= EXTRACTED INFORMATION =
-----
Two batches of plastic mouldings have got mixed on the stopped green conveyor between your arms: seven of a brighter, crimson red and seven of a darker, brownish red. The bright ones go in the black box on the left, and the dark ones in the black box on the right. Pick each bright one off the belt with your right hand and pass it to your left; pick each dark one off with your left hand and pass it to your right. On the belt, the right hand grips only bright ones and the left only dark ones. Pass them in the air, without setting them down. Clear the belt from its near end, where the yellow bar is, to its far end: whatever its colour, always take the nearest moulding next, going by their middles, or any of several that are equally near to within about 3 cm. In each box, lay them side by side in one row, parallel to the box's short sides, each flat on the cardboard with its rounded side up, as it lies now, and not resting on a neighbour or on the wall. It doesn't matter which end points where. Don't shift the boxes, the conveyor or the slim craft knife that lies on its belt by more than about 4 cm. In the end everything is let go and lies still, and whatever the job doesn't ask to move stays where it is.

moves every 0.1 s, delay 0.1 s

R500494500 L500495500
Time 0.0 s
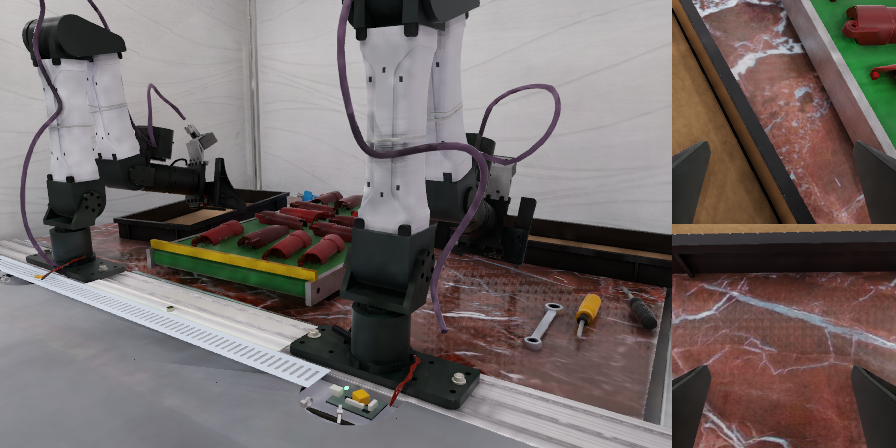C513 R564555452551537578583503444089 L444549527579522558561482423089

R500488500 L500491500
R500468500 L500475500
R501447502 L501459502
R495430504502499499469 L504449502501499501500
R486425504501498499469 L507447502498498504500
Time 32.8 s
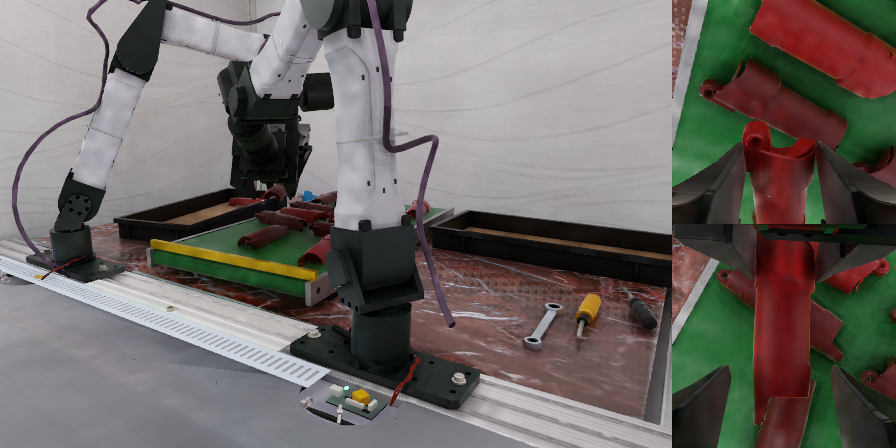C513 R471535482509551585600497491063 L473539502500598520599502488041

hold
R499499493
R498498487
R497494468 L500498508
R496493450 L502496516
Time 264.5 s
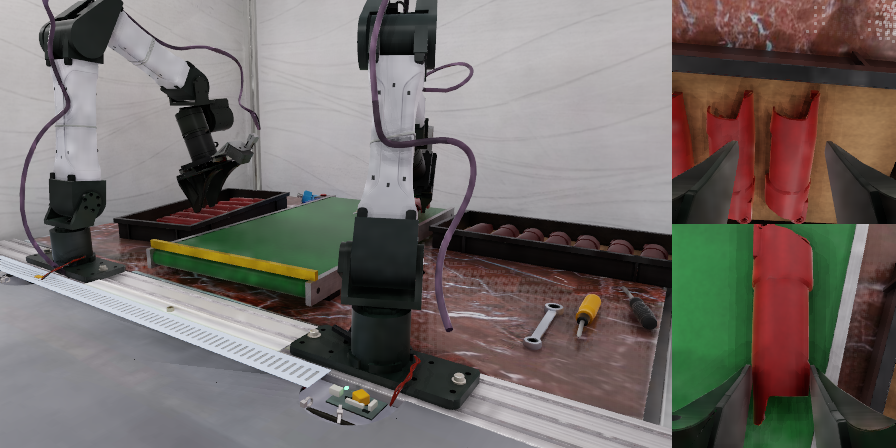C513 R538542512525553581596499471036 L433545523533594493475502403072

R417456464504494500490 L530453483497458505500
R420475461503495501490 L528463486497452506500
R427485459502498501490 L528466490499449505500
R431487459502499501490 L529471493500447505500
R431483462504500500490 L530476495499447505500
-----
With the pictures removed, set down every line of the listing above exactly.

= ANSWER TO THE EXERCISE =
Two batches of plastic mouldings have got mixed on the stopped green conveyor between your arms: seven of a brighter, crimson red and seven of a darker, brownish red. The bright ones go in the black box on the left, and the dark ones in the black box on the right. Pick each bright one off the belt with your right hand and pass it to your left; pick each dark one off with your left hand and pass it to your right. On the belt, the right hand grips only bright ones and the left only dark ones. Pass them in the air, without setting them down. Clear the belt from its near end, where the yellow bar is, to its far end: whatever its colour, always take the nearest moulding next, going by their middles, or any of several that are equally near to within about 3 cm. In each box, lay them side by side in one row, parallel to the box's short sides, each flat on the cardboard with its rounded side up, as it lies now, and not resting on a neighbour or on the wall. It doesn't matter which end points where. Don't shift the boxes, the conveyor or the slim craft knife that lies on its belt by more than about 4 cm. In the end everything is let go and lies still, and whatever the job doesn't ask to move stays where it is.

moves every 0.1 s, delay 0.1 s

R500494500 L500495500
Time 0.0 s
C513 R564555452551537578583503444089 L444549527579522558561482423089

R500488500 L500491500
R500468500 L500475500
R501447502 L501459502
R495430504502499499469 L504449502501499501500
R486425504501498499469 L507447502498498504500
Time 32.8 s
C513 R471535482509551585600497491063 L473539502500598520599502488041

hold
R499499493
R498498487
R497494468 L500498508
R496493450 L502496516
Time 264.5 s
C513 R538542512525553581596499471036 L433545523533594493475502403072

R417456464504494500490 L530453483497458505500
R420475461503495501490 L528463486497452506500
R427485459502498501490 L528466490499449505500
R431487459502499501490 L529471493500447505500
R431483462504500500490 L530476495499447505500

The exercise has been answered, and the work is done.